The value of the keyId parameter that you specified when you configure basic information for the authorization API operation.
The value of the keyId parameter that is specified in code, which is the value of the KeyIdHeaderValue parameter in the JsonWebSignature object. The KeyIdHeaderValue parameter is required.
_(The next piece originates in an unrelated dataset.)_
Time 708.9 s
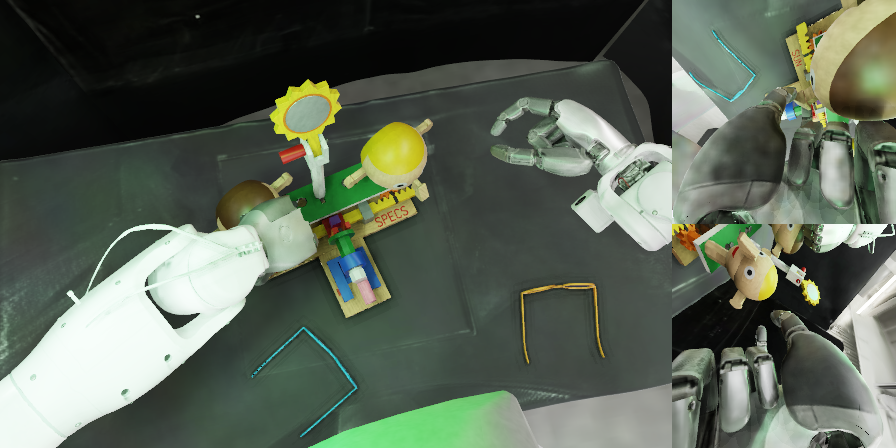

You must set privateKeyJson to the
Keypair
JSON string that is generated by using method 1 orthe
privateKeyString
JSON string that is generated by using method 2 in the "Generate a JWK pair" section.The validity period is required and must be less than seven days.
When you add custom parameters, all parameter values must be of the STRING type.